The 2014 article "Disability Studies: A New Normal" in The New York Times suggests that the expansion in disability studies programs is related to the 1990 passage of the Americans with Disabilities Act (ADA). Those raised after the passage of the ADA have entered colleges and the workforce, as Disability Studies has grown. In a 2014 article, Disability Studies Quarterly published an analysis on the relationships between student run groups and disability studies, from 2008 to 2012. Their article analyzes groups at four different universities and describes how professors have incorporated student activism into their curriculum and research.

==Definitions==
According to the transnational Society for Disability Studies:

Using an interdisciplinary, multidisciplinary approach. Disability sits at the intersection of many overlapping disciplines in the humanities, sciences, and social sciences. Programs in Disability Studies should encourage a curriculum that allows students, activists, teachers, artists, practitioners, and researchers to engage the subject matter from various disciplinary perspectives.

- Challenging the view of disability as an individual deficit or defect that can be remedied solely through medical intervention or rehabilitation by "experts" and other service providers. Rather, a program in Disability Studies should explore models and theories that examine social, political, cultural, and economic factors that define disability and help determine personal and collective responses to difference. At the same time, Disability Studies should work to de-stigmatize disease, illness, and impairment, including those that cannot be measured or explained by biological science. Finally, while acknowledging that medical research and intervention can be useful, Disability Studies should interrogate the connections between medical practice and stigmatizing disability.
- Studying national and international perspectives, policies, literature, culture, and history with an aim of placing current ideas of disability within their broadest possible context. Since attitudes toward disability have not been the same across times and places, much can be gained by learning from these other experiences.
- Encouraging participation by disabled students and faculty, and ensuring physical and intellectual access. Prioritizing leadership positions held by disabled people; at the same time, it is important to create an environment where contributions from anyone who shares the above goals are welcome.
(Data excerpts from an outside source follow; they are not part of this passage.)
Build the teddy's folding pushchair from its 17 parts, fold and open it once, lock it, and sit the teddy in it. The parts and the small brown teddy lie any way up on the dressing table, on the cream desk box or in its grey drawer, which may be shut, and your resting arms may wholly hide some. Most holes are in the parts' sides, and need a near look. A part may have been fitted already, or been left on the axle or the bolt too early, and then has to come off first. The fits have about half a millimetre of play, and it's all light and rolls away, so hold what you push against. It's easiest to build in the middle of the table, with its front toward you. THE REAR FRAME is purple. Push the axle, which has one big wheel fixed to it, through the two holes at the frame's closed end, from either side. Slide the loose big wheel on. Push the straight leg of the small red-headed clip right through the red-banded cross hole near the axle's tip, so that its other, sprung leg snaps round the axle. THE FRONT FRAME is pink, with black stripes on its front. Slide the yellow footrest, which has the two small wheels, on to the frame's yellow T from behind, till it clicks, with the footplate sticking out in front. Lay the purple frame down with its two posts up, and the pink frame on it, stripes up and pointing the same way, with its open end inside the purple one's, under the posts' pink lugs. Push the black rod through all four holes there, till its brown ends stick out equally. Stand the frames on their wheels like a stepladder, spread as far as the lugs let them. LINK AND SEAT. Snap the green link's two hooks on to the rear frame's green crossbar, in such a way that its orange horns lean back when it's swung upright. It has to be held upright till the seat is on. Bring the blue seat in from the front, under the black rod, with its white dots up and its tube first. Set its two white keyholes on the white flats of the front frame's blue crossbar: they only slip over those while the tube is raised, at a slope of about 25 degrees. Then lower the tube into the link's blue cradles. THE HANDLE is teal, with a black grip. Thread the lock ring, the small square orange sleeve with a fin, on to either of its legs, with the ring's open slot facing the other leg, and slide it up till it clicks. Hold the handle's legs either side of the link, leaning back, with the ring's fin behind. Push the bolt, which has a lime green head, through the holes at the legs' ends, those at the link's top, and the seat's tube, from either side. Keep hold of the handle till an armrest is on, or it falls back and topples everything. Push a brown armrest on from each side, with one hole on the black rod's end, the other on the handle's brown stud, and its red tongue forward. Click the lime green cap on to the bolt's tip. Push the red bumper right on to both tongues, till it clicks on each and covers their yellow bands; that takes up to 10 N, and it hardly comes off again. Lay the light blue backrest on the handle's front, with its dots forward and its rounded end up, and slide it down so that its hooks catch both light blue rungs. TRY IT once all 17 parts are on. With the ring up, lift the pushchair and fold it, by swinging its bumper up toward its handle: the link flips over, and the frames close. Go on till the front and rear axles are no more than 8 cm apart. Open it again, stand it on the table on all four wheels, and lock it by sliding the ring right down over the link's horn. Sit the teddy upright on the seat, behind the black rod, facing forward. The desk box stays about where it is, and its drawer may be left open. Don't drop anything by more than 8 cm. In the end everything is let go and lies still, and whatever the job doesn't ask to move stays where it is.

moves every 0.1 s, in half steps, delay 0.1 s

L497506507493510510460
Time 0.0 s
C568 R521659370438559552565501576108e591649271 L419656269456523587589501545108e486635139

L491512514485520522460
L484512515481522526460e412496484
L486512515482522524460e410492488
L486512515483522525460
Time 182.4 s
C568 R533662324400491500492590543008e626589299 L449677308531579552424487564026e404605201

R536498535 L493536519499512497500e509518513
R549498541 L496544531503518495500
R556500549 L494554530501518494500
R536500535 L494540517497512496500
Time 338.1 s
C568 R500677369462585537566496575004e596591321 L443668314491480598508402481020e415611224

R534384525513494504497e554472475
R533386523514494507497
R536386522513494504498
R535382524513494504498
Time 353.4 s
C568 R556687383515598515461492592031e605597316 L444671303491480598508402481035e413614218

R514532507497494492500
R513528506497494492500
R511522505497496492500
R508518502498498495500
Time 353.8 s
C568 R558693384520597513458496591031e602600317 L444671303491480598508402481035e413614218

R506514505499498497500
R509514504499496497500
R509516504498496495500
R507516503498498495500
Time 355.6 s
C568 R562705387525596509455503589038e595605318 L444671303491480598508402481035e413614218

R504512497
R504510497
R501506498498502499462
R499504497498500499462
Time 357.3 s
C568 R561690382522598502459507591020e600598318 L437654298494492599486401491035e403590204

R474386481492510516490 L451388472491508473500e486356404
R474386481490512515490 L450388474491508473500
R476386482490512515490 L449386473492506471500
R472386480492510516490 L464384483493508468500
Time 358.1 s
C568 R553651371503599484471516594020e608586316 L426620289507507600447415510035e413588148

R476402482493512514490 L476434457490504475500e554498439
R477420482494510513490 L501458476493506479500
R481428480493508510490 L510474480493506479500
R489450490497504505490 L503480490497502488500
==Disability studies and medical humanities==
The social model of disability is expanded to chronic illness and to the broader work of the medical humanities. Practitioners are working towards improving the healthcare for disabled people through disability studies. This multi-disciplinary field of inquiry draws on the experiences and perspectives of people with disabilities to address discrimination. Infinite Ability has done some preliminary work in India to introduce disability studies to medical students. The medical humanities movement advocates use of literature in exploring illness, from practitioner and patient perspectives, with graphic medicine as an emerging strategy that combines comics-style medium and illness narrative.

==Intersectionality==

Feminism introduces the inclusion of intersectionality in disability studies. It focuses on race, gender, sexuality, class and other related systems of oppression that can also intersect with having a disability. From a feminist standpoint, there is a large concern for grasping multiple positions and differences among social groups. Some research on intersectionality and disability has focused on the aspect of being part of two or more stigmatized groups and how these are contributing factors to multiple forms of harassment, the paradox known as "Double Jeopardy".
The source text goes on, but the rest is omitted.